Every object may not need a remedial conservation treatment but may benefit from preventive conservation.  It aims to minimise or prevent deterioration of individual objects or whole collections.  We may be able to help slow down future deterioration by helping you to improve the environment of storage and display areas, pest control, housekeeping and emergency precautions.  Or we can provide the object with improved support or packing, suggest how to improve its handling, and address any other relevant issues that can help you prevent damage and deterioration of the object.

Improving the environment in which objects are stored and displayed can promote the preservation of large numbers of objects in preference to just few.  It also helps reduce the cost of remedial work on a collection in the long run.  In the first place, in museums and other large collections preventive conservation activities would preferably take preference over remedial conservation.     

We provide surveys of museums, galleries, historic houses and collections to determine the factors that might impact on collection stability and preservation.  We can advise as to what preventive conservation action might be needed to improve the situation.

Some examples of preventive conservation include:

  • Monitoring storage, display and transit environments so that it is known what objects and collections experience in terms of levels and variations of temperature, relative humidity and light exposure.
  • Control of temperature and relative humidity levels to those considered appropriate to the collection group and its materials, with the aim being to prevent physical damage, corrosion of metals, and growth of mould.
  • Control of visible light levels and exposure times to prevent fading of and damage to sensitive organic materials such as paper, watercolour pigments, textiles, feathers, etc.

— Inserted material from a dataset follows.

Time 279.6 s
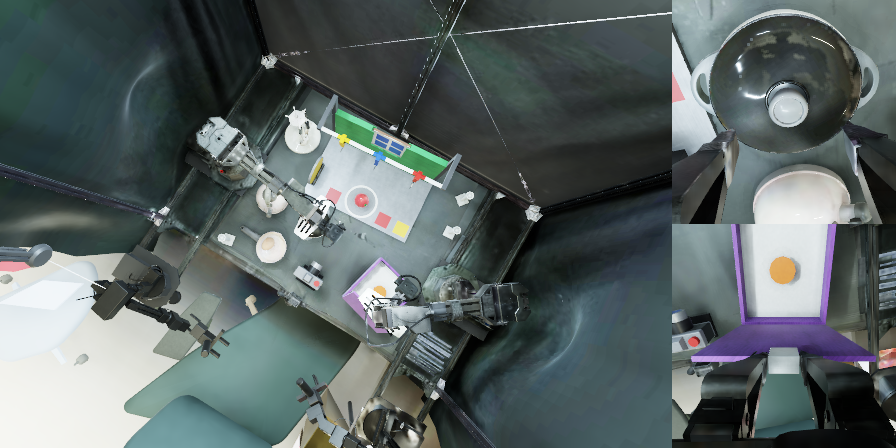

  • Reduction of ultraviolet radiation (UV) light levels to the minimum, ideally zero, as UV is very damaging to organic materials and serves no useful purpose in display or storage of museum collections.
  • Enclosure of items where appropriate in suitable protective buildings and systems to protect from environmental variation and atmospheric pollutants such as sulphur oxides, nitrogen oxides, ozone and fine particulate pollution as is often found especially in urban areas.

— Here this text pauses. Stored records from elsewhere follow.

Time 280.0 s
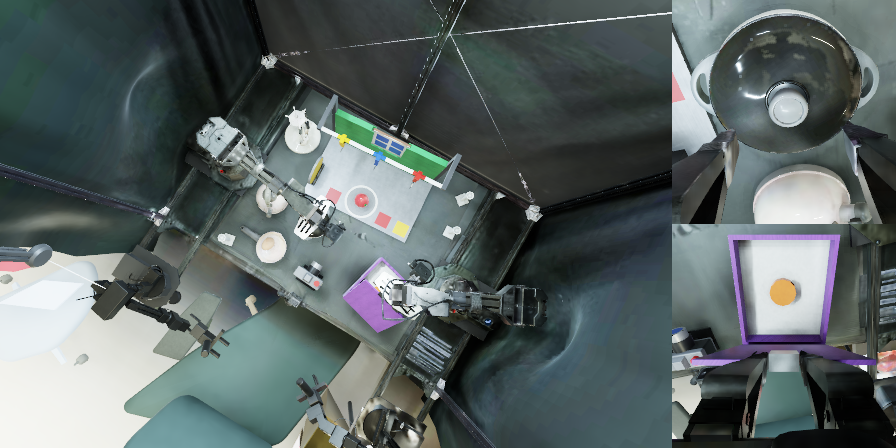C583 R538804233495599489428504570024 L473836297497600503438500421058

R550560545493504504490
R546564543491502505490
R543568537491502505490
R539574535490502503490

  • Display cases, display materials and storage and packing materials should ideally be made from acid-free materials that will not generate gaseous pollutants such as acetic acid, formic acid and formaldehyde, all commonly produced by wood and wood products.

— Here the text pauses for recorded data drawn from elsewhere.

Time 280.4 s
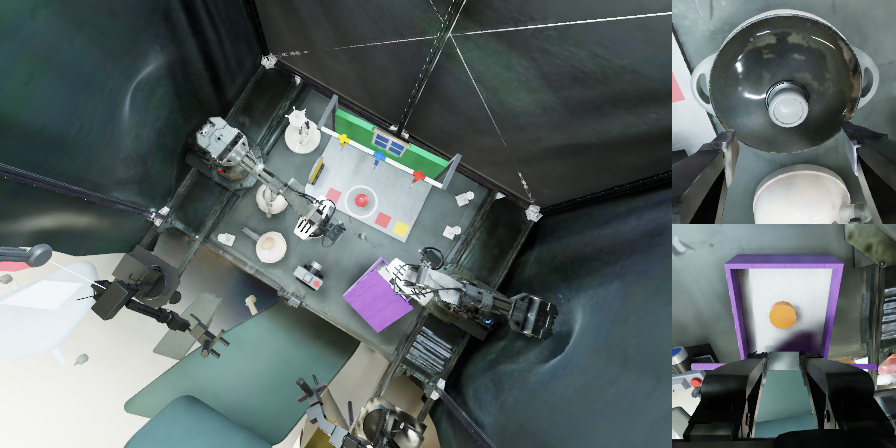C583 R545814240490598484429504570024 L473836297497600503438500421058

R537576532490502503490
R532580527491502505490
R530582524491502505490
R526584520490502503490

  • Housekeeping activities that control levels of dust and dirt in the environment around museum objects and collections in order to keep items as clean as possible.
  • Provision of integrated pest management programmes to monitor and control pest species such as for examples clothes moths, carpet beetles and woodworm.
  • Object handling rules that ensure that items are appropriately handled; for instance some collection materials such as polished metals benefit from being handled with gloves to prevent finger-marking, tarnishing and corrosion; for others, such as glass and ceramics, the use of gloves may increase the risk of accidental damage.
  • Good recording and digitisation of collections may assist in the conservation of items and collections; for instance if a facsimile of a fragile book is made by scanning each page, the need to handle the original will be much reduced.